La celebración del Carmen nos deparó sorpresas que no habíamos previsto, como la que encontramos en la Plaza de Armas de Pisac aquella soleada mañana. Grupos de comparsas con ingeniosos disfraces bailaban al ritmo de los estridentes acordes musicales que entonaban bandas a golpe de bombos, platillos, saxofones, quenas, acordeones y violines. Vestidos con una indumentaria multicolor cuajada de símbolos andinos, los danzantes, según explicaba el maestro de ceremonias a través del altavoz, representaban fragmentos de la historia de Perú con danzas de carácter ritual y ceremonial. En unas se rememoraban las victorias de los valerosos guerreros incas sobre otras etnias prehispánicas imitando con objetos y contorsiones el vuelo del cóndor, el zigzagueo de la serpiente o el salto del puma; en otras, a través de danzas selváticas los soldados luchaban contra bestias salvajes personificadas en gorilas de rostro fiero; el chasquido del látigo en manos de los capataces, fácilmente identificables por sus casacas, calzones cortos y sombreros de tres picos, representaba la opresión y maltrato y despertaba la animosidad de la plaza hacia los colonizadores; completaban tan rica escenografía esclavos negros celebrando su libertad, comerciantes de lanas imitando a las llamas o fingidas peleas con los diablos que serán inapelablemente derrotados.

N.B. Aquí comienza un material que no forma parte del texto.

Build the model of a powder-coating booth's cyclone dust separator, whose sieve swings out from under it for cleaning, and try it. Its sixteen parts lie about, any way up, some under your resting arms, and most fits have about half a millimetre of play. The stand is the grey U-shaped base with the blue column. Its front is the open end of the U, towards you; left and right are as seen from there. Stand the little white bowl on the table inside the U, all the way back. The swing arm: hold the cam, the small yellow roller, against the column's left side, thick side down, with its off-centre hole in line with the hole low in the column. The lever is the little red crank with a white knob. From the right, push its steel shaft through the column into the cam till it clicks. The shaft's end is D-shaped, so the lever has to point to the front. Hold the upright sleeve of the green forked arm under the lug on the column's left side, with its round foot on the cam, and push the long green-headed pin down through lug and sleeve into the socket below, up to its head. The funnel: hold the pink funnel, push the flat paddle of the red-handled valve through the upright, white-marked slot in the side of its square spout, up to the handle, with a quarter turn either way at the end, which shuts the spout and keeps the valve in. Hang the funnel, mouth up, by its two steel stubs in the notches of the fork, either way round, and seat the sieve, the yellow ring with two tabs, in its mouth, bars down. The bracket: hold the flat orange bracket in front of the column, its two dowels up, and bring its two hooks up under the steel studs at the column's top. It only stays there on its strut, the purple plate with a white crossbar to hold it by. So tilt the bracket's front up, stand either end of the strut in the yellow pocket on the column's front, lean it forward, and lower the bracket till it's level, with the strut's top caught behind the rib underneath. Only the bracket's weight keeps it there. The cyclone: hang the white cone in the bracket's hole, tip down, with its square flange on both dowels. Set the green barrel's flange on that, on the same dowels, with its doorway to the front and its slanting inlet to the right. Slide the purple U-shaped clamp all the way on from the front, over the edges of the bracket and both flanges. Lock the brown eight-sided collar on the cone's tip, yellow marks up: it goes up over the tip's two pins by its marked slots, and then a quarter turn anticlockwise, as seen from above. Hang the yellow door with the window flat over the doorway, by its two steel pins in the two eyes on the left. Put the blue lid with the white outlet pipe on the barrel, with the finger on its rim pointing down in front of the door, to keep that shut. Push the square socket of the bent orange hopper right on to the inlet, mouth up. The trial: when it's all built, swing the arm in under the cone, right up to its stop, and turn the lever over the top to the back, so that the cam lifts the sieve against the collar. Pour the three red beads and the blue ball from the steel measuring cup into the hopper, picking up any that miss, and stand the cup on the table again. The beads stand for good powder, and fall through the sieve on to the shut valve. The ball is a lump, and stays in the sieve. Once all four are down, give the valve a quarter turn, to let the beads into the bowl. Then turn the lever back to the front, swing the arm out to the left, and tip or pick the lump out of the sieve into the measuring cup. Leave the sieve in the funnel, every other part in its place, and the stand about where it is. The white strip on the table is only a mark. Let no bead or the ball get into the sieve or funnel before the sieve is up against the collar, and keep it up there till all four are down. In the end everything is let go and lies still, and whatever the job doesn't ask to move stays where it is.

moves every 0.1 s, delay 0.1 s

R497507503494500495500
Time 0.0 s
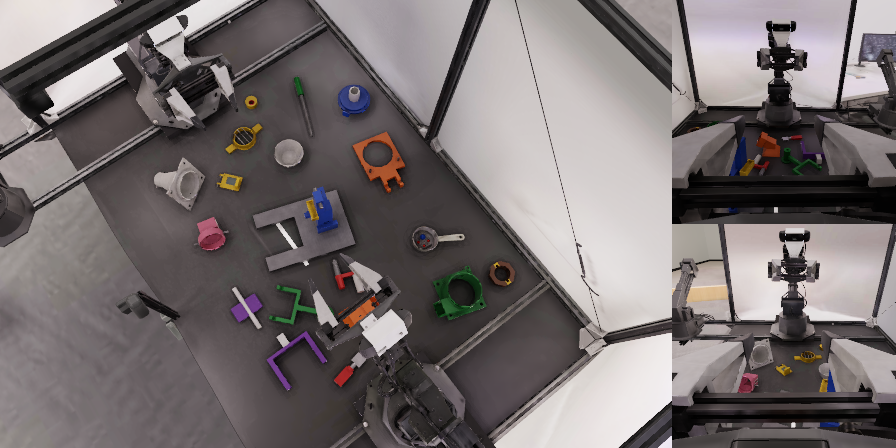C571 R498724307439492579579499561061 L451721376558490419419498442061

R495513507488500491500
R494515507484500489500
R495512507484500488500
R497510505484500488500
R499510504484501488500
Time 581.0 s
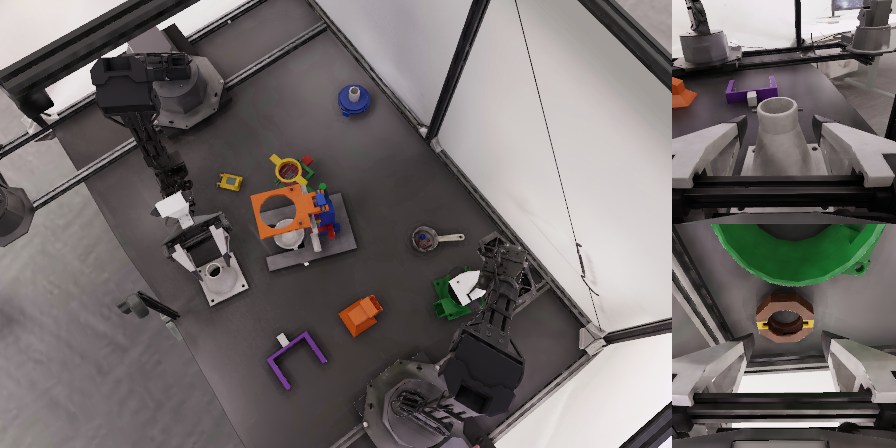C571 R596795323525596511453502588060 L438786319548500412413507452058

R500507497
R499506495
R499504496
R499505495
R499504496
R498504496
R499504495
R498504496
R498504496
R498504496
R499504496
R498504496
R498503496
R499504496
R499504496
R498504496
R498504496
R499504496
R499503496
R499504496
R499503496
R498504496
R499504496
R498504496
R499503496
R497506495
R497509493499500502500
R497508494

Abandonamos la plaza de Armas sin hablar demasiado para no hacer reconocible nuestro acento español a los oídos de alguno de esos personajes enfundados tras un pasamontañas que, látigo en mano, ponían orden entre algún deslenguado borrachín que faltaba el respeto, para proseguir el recién iniciado viaje a través del mítico Valle Sagrado.